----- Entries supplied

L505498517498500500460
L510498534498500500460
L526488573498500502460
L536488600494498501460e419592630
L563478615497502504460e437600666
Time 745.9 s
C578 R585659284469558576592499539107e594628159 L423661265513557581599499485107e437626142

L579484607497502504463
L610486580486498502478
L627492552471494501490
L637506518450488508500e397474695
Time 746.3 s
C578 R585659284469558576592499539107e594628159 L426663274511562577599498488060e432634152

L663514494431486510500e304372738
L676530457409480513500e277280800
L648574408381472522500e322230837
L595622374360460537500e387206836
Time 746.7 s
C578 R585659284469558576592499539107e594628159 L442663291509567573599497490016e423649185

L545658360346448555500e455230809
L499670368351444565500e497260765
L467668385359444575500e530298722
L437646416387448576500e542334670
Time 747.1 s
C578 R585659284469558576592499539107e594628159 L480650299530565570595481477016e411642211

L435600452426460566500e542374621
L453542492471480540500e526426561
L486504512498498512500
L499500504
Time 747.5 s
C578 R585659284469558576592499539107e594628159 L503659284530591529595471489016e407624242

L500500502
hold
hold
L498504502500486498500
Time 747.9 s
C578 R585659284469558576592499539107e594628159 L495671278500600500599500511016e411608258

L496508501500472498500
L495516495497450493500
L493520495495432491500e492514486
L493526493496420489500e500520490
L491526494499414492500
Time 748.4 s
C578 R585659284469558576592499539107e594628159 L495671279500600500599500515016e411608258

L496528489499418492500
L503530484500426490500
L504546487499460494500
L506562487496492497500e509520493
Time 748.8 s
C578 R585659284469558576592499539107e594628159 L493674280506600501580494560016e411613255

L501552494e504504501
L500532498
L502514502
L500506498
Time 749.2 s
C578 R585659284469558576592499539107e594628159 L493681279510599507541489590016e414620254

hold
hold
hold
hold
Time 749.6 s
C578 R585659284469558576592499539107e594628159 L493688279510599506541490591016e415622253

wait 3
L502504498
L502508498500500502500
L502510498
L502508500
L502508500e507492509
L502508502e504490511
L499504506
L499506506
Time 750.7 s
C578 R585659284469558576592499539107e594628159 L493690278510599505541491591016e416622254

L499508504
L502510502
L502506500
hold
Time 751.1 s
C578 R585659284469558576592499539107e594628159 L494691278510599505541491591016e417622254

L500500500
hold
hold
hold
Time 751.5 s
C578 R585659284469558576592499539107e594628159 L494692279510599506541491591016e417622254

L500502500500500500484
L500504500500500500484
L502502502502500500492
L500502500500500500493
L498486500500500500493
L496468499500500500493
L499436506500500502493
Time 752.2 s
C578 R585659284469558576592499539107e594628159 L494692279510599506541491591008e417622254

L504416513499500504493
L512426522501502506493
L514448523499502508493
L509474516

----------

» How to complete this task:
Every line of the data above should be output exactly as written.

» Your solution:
L505498517498500500460
L510498534498500500460
L526488573498500502460
L536488600494498501460e419592630
L563478615497502504460e437600666
Time 745.9 s
C578 R585659284469558576592499539107e594628159 L423661265513557581599499485107e437626142

L579484607497502504463
L610486580486498502478
L627492552471494501490
L637506518450488508500e397474695
Time 746.3 s
C578 R585659284469558576592499539107e594628159 L426663274511562577599498488060e432634152

L663514494431486510500e304372738
L676530457409480513500e277280800
L648574408381472522500e322230837
L595622374360460537500e387206836
Time 746.7 s
C578 R585659284469558576592499539107e594628159 L442663291509567573599497490016e423649185

L545658360346448555500e455230809
L499670368351444565500e497260765
L467668385359444575500e530298722
L437646416387448576500e542334670
Time 747.1 s
C578 R585659284469558576592499539107e594628159 L480650299530565570595481477016e411642211

L435600452426460566500e542374621
L453542492471480540500e526426561
L486504512498498512500
L499500504
Time 747.5 s
C578 R585659284469558576592499539107e594628159 L503659284530591529595471489016e407624242

L500500502
hold
hold
L498504502500486498500
Time 747.9 s
C578 R585659284469558576592499539107e594628159 L495671278500600500599500511016e411608258

L496508501500472498500
L495516495497450493500
L493520495495432491500e492514486
L493526493496420489500e500520490
L491526494499414492500
Time 748.4 s
C578 R585659284469558576592499539107e594628159 L495671279500600500599500515016e411608258

L496528489499418492500
L503530484500426490500
L504546487499460494500
L506562487496492497500e509520493
Time 748.8 s
C578 R585659284469558576592499539107e594628159 L493674280506600501580494560016e411613255

L501552494e504504501
L500532498
L502514502
L500506498
Time 749.2 s
C578 R585659284469558576592499539107e594628159 L493681279510599507541489590016e414620254

hold
hold
hold
hold
Time 749.6 s
C578 R585659284469558576592499539107e594628159 L493688279510599506541490591016e415622253

wait 3
L502504498
L502508498500500502500
L502510498
L502508500
L502508500e507492509
L502508502e504490511
L499504506
L499506506
Time 750.7 s
C578 R585659284469558576592499539107e594628159 L493690278510599505541491591016e416622254

L499508504
L502510502
L502506500
hold
Time 751.1 s
C578 R585659284469558576592499539107e594628159 L494691278510599505541491591016e417622254

L500500500
hold
hold
hold
Time 751.5 s
C578 R585659284469558576592499539107e594628159 L494692279510599506541491591016e417622254

L500502500500500500484
L500504500500500500484
L502502502502500500492
L500502500500500500493
L498486500500500500493
L496468499500500500493
L499436506500500502493
Time 752.2 s
C578 R585659284469558576592499539107e594628159 L494692279510599506541491591008e417622254

L504416513499500504493
L512426522501502506493
L514448523499502508493
L509474516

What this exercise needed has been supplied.